JULIA, a daughter of Julius Cæsar by Cornelia, born in 82 b.c., was celebrated for her beauty and her virtues. She married Cornelius Cæpio, whom her father obliged her to divorce to marry Pompey the Great. Though much younger than Pompey, she became tenderly attached to him; and as long as she lived, her virtues and amiable disposition strongly cemented the friendship of the father and son-in-law; but her sudden death in childbed, 53 b.c., broke off all ties between them, and a deadly struggle ensued, which resulted in the defeat of Pompey and the overthrow of the republican government.—G. BL.

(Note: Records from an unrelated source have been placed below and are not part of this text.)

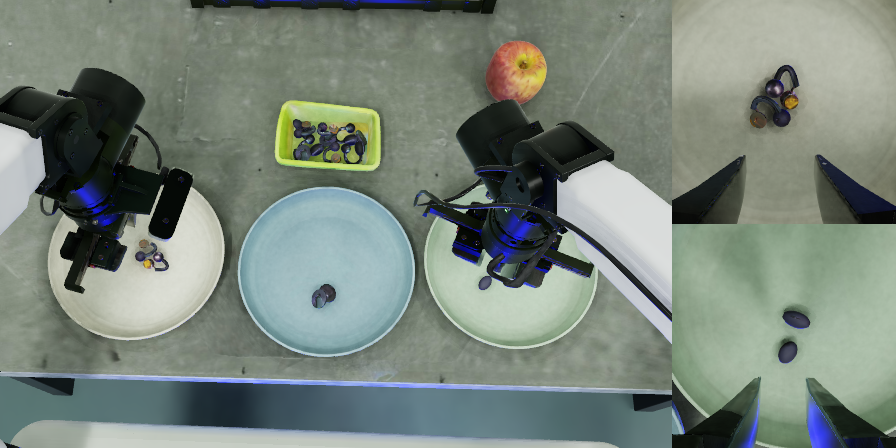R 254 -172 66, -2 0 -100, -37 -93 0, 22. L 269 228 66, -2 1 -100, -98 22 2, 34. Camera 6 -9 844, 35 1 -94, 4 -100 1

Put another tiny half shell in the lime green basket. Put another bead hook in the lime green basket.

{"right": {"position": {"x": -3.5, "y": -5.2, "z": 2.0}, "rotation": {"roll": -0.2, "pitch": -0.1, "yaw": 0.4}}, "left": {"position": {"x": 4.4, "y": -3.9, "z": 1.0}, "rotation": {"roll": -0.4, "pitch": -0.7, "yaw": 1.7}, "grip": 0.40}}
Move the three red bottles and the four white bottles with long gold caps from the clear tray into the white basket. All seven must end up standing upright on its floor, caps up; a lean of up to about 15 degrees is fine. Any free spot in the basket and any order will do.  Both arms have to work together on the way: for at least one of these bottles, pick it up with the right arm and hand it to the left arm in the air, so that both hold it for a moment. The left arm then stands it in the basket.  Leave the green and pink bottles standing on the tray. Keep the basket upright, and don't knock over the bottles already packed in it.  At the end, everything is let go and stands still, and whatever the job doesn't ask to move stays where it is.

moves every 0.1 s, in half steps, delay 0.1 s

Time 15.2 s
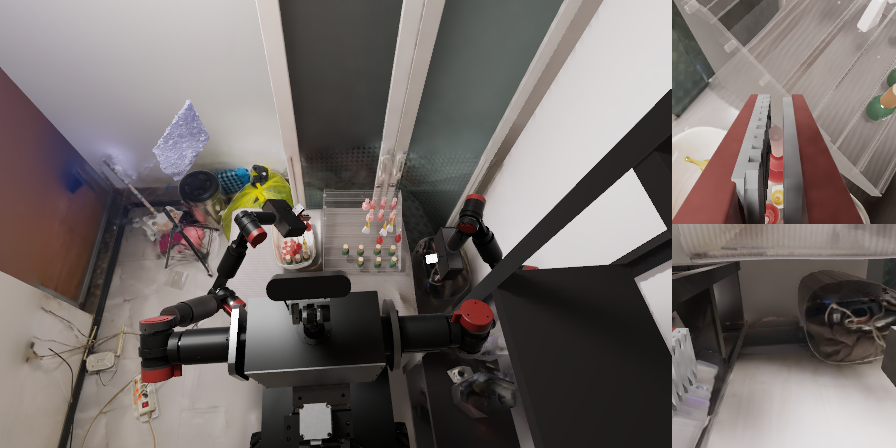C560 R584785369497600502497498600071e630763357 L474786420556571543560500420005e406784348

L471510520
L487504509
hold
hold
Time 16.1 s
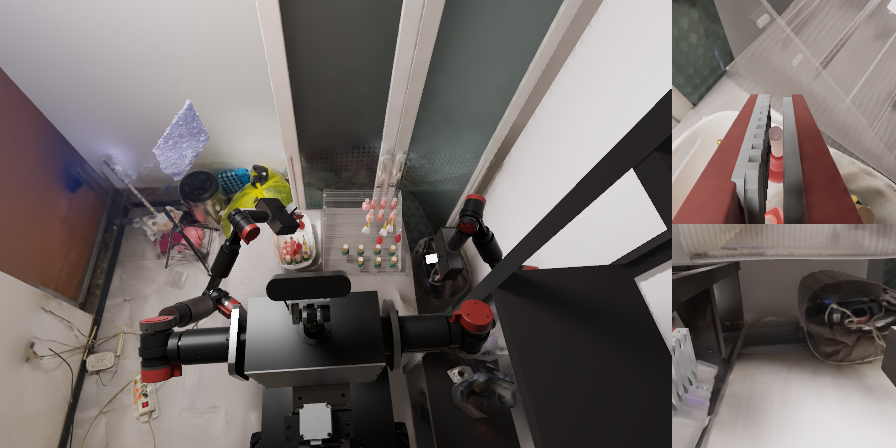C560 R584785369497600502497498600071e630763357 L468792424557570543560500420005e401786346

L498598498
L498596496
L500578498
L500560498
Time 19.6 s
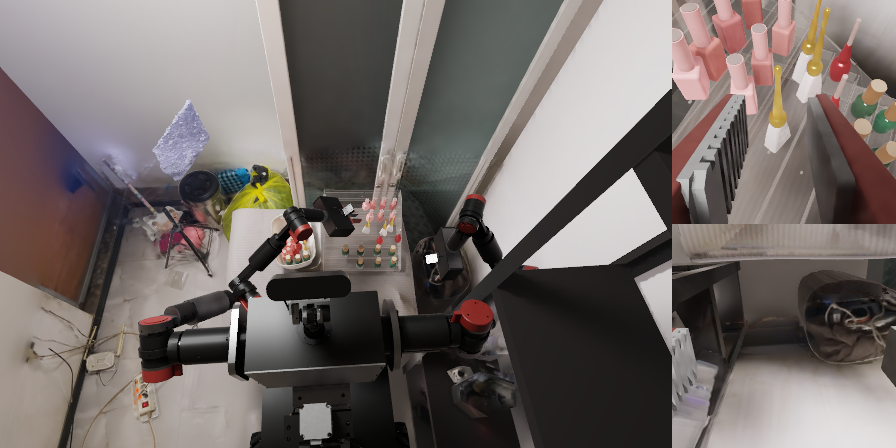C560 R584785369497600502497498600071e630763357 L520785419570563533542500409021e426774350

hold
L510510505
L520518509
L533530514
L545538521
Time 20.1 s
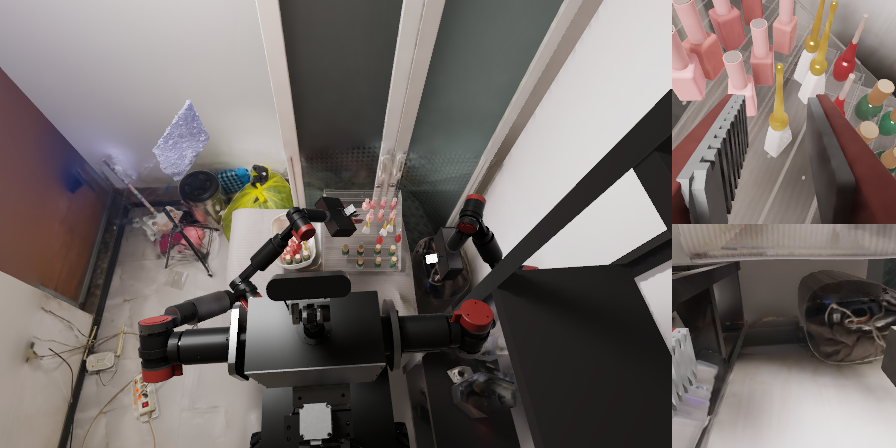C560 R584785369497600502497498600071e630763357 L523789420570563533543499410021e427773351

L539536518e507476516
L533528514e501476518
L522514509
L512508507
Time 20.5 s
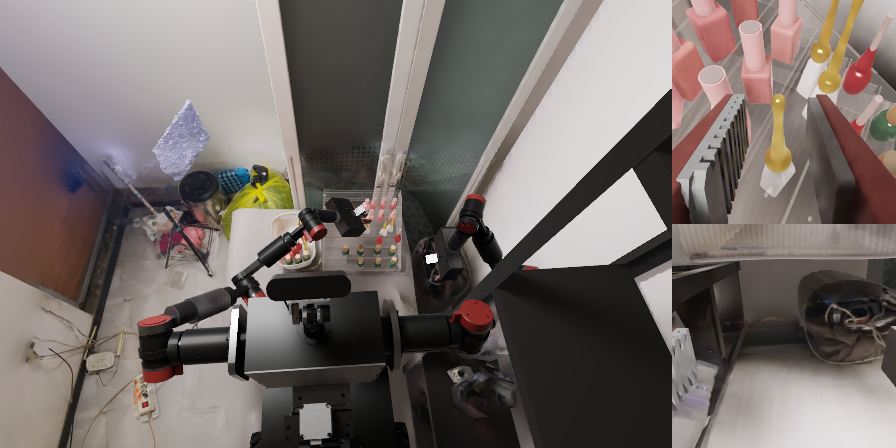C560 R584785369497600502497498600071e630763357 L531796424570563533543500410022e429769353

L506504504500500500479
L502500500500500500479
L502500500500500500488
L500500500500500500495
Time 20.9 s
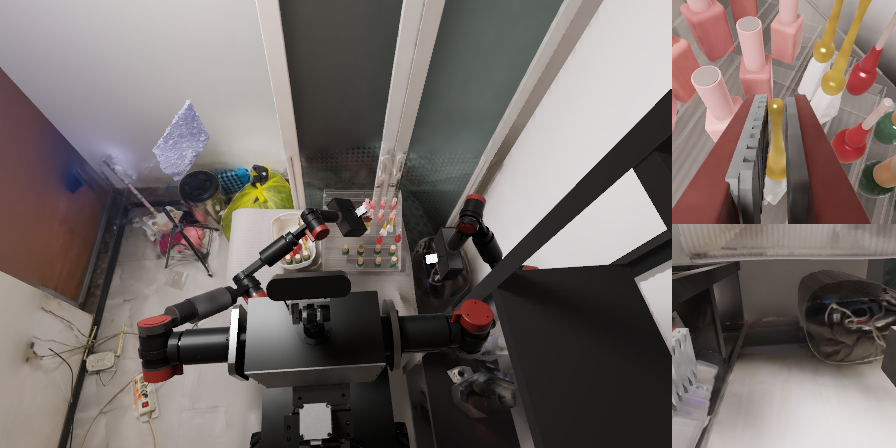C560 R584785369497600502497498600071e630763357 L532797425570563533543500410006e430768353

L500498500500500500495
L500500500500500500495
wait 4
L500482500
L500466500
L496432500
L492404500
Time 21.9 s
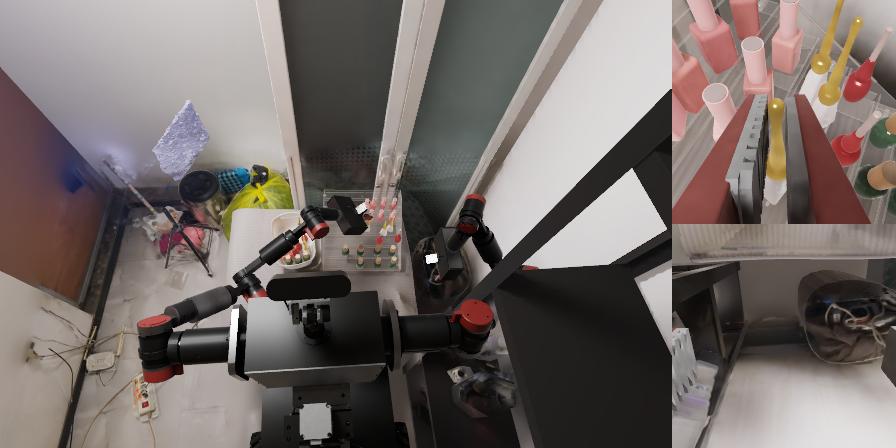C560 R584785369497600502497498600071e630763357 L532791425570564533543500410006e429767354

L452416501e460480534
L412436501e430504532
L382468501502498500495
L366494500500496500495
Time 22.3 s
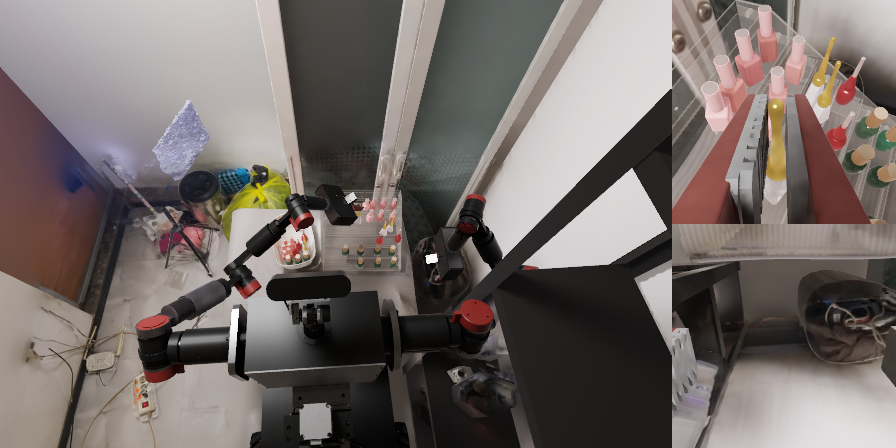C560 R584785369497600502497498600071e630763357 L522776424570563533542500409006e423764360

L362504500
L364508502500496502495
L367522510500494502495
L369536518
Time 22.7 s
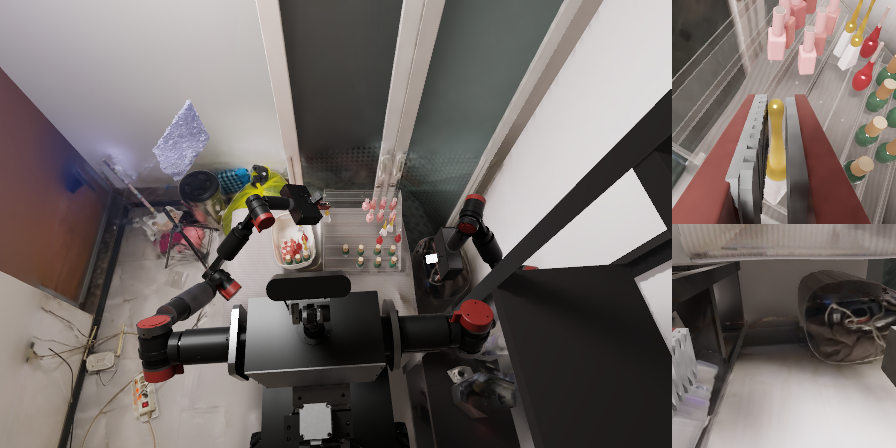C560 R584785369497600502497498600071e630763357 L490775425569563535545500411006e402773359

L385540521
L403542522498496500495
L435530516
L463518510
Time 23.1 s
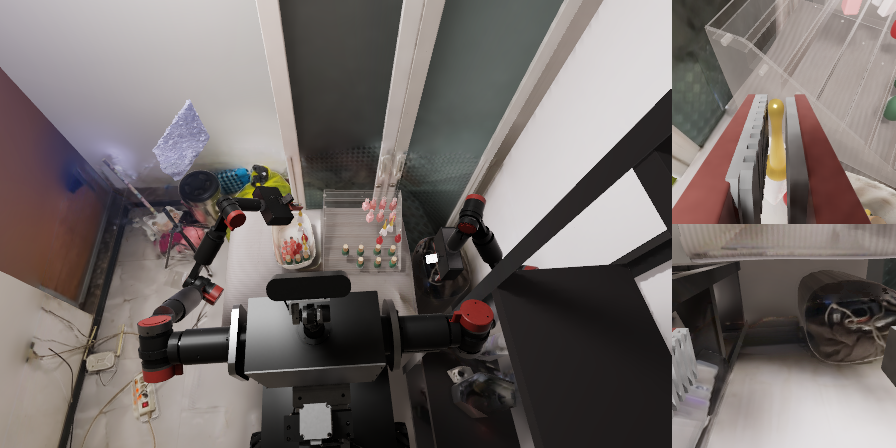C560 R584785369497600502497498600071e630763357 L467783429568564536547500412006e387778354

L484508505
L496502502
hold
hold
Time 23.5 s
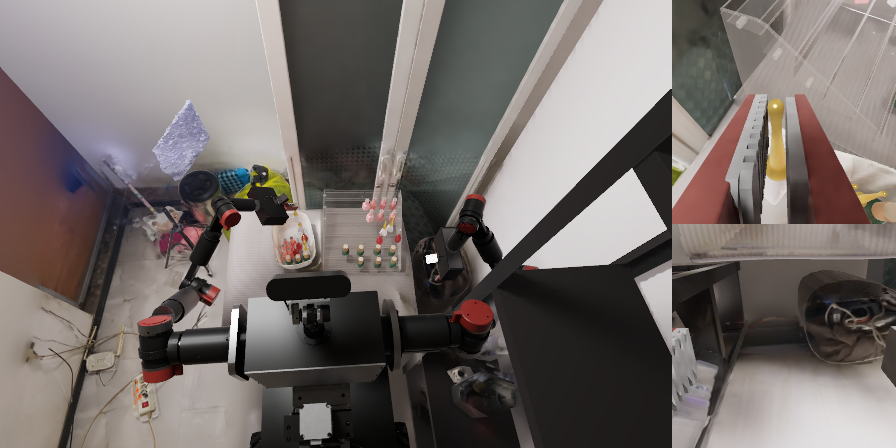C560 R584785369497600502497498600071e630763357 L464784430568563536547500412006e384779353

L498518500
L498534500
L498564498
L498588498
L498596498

JULIA, only daughter of the Emperor Augustus by his third wife Scribonia, born in 39 b.c., was distinguished by her personal charms and sprightly genius, as well as by her abandoned life and wretched fate. She was tenderly loved by her father, who caused her to be educated in every accomplishment, and gave her in marriage at an early age to his nephew and intended successor, Marcellus. After the premature death of the latter she became the wife of Agrippa, by whom she had five children but her gallantries and intrigues, though totally disregarded by her husband, were the scandal of Rome. When Agrippa died she married Tiberius, who was soon so disgusted with her infidelities that he retired to Rhodes. Augustus, being then for the first time informed of her profligacy, was deeply grieved, and banished her to a small island on the coast of Campania. Tiberius hypocritically pretended to take her part; but on succeeding Augustus as emperor, he stopped her small pension, and allowed her to die of starvation, a.d. 14.—G. BL.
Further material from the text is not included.